And I would love to see the look on someone's face when they ask the Tuskegee question and get the response, "No, of course not. That is how science was done back then. We do things differently now."

Richard Bottoms
July 30, 2007 6:49 PM
Cannibalizing the remains of innocent babes is nasty, and we shouldn't do it.

Actually, it's a cell.

This is a baby.

Loudon is a Fool
July 30, 2007 7:25 PM

You deny there are large segments of the conservative community that are anti-science?

Yes.

Actually, it's a cell.

Keep telling yourself that, Dick.

Franklin Evans
July 30, 2007 7:43 PM

Cannibalizing the remains of innocent babes...

But given the ignorant misrepresentations made by the commentators on this thread...

Loudon, Loudon... If I were to look for a hue-and-cry over artificial sterilization, would I find one? Would it be half as visible as the ESCR one? One-quarter? One percent?

Eric,

Hindsight makes me sure that research into nuclear fission was intended, at least in Nazi Germany, to be used for immoral purposes. The US, one could argue, made exactly that sort of use of that research twice. There is also a significant group who would argue that it saved many lives.

I see the same arguments around ESCR. As Loudon exemplifies, the arguments tend to be more emotional than rational. Whatever your take on it, ESCR will take place outside the US.

Anyway, the issue is not the research per se, but the use of federal grants to fund it. There will come a point where it will find private funding, and people will have to resort to bombing laboratories to prevent it.

And no, I don't consider that last statement hyperbole.

Richard Bottoms
July 30, 2007 8:16 PM
Keep telling yourself that, Dick.

Ooh, making fun of my name. What is this, junior high school? I will say this, taunting a black man about his genitalia is kind of a losing proposition. If you know what I mean.



There will come a point where it will find private funding, and people will have to resort to bombing laboratories to prevent it.

Exactly the point of my earlier post. All of this research will continue, and will be applied. The only question is how and by whom.


paagle
July 30, 2007 8:28 PM

If a moron were to vote, what party would he/she most likely be a member of. That's what I want to know.

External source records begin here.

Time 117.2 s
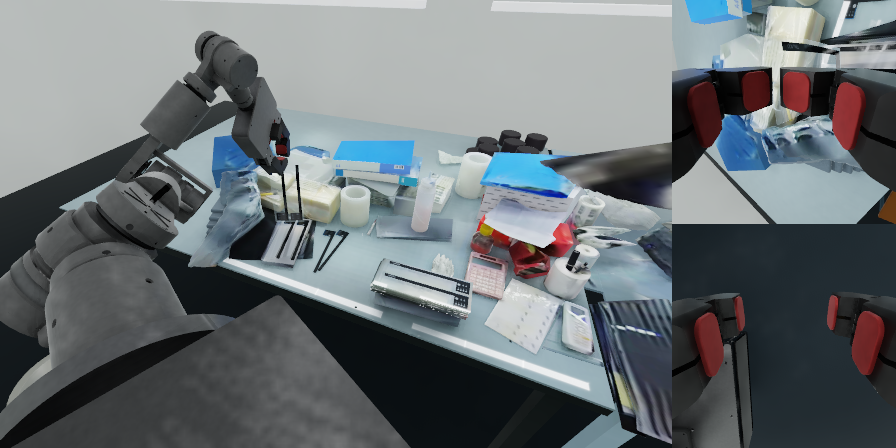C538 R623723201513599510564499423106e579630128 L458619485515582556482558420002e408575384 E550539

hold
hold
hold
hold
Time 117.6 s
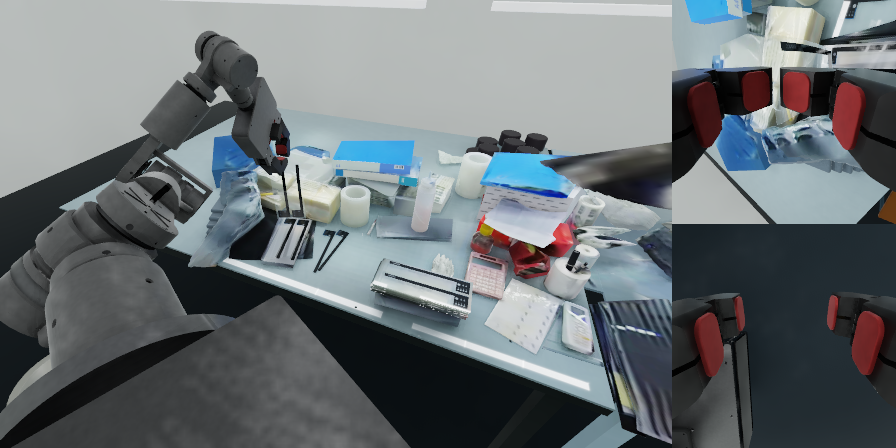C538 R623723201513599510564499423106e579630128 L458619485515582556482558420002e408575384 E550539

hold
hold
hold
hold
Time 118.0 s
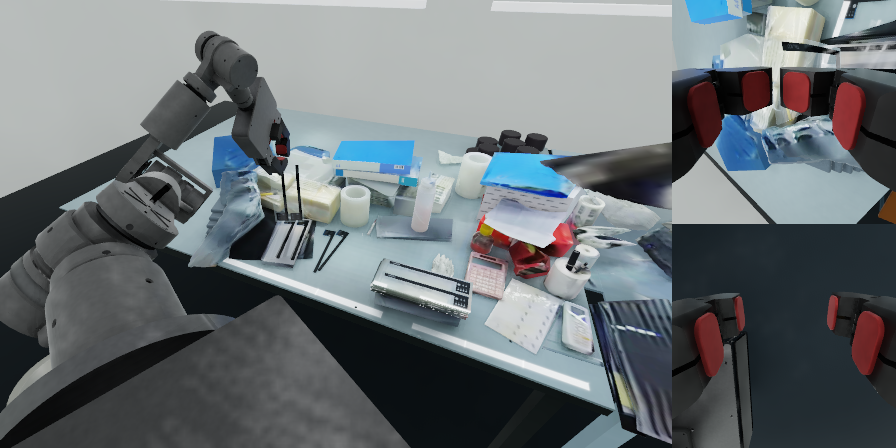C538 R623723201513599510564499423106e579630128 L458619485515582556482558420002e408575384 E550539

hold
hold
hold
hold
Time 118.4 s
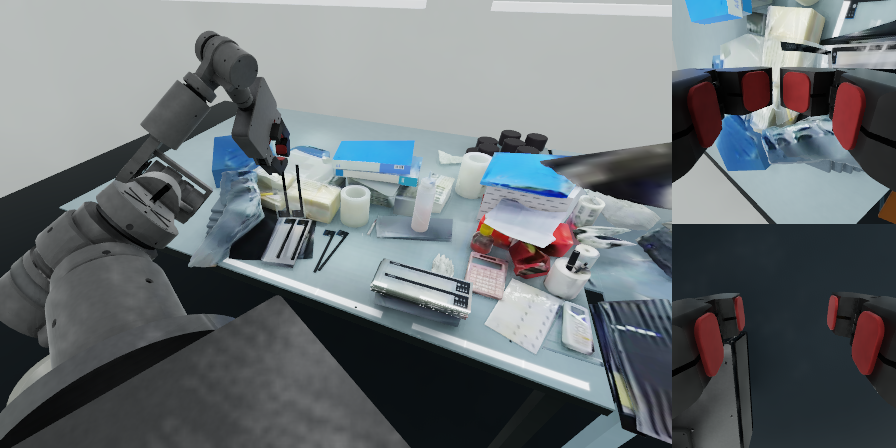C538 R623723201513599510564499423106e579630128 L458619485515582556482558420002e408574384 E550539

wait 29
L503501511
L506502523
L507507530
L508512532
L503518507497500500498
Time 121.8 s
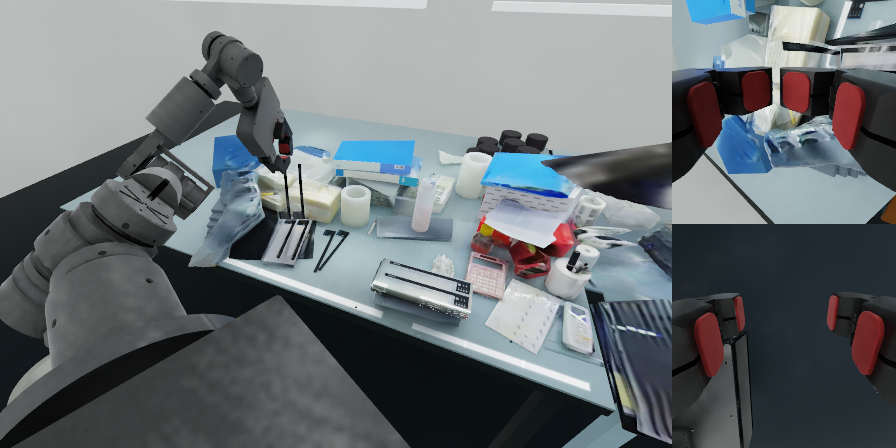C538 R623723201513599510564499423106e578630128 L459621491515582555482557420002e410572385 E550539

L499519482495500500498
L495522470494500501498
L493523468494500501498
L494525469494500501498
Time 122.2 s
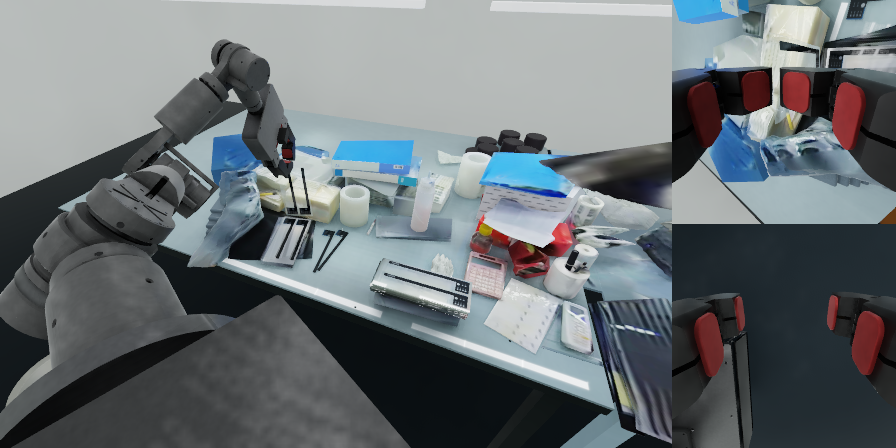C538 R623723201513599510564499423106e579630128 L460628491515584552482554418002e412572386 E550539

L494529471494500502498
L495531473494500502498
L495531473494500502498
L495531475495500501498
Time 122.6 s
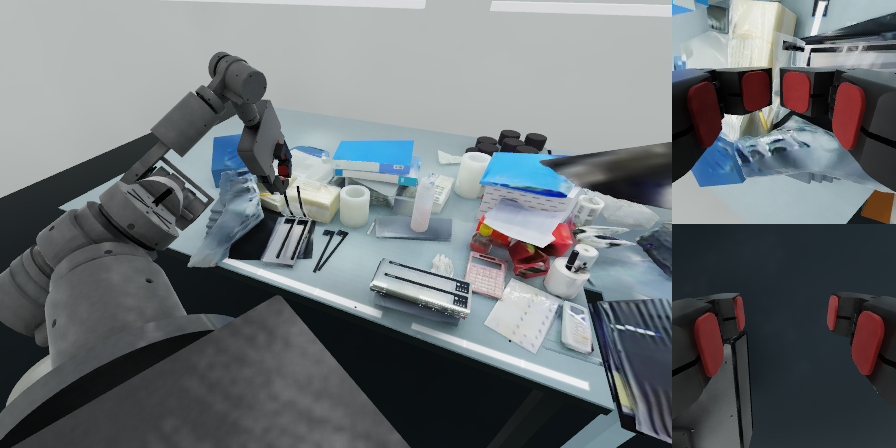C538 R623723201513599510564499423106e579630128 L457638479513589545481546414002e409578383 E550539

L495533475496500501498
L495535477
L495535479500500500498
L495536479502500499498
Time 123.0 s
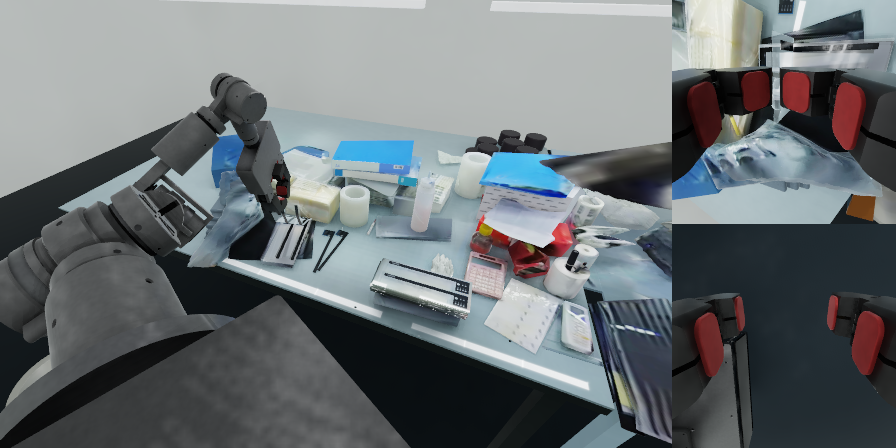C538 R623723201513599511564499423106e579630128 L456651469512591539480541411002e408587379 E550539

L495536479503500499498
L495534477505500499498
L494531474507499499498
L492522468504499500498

Why, the one I don't belong to, of course.

Rod Dreher
July 30, 2007 8:41 PM

Ooh, making fun of my name. What is this, junior high school? I will say this, taunting a black man about his genitalia is kind of a losing proposition. If you know what I mean.

Stay classy as ever, Richard.

Guys, come on, take this thing down a notch or two. If what you have to say will generate more heat than light, how about not saying it, or saying it in a different way, eh?

meh
July 30, 2007 9:26 PM

Richard, which Harlan Ellison stories are you refering to?

Loudon is a Fool
July 30, 2007 9:57 PM

If I were to look for a hue-and-cry over artificial sterilization, would I find one? Would it be half as visible as the ESCR one? One-quarter? One percent?

I'm not sure I understand your point? Although artificial sterilization is nasty to be sure, when voluntarily undergone it is different in kind from ESCR as it does not involve the destruction of innocent babes. Further, ESCR invokes principles of justice given that it involves sacrificing one person that another might have some benefit. So I would expect more public outcry over ESCR.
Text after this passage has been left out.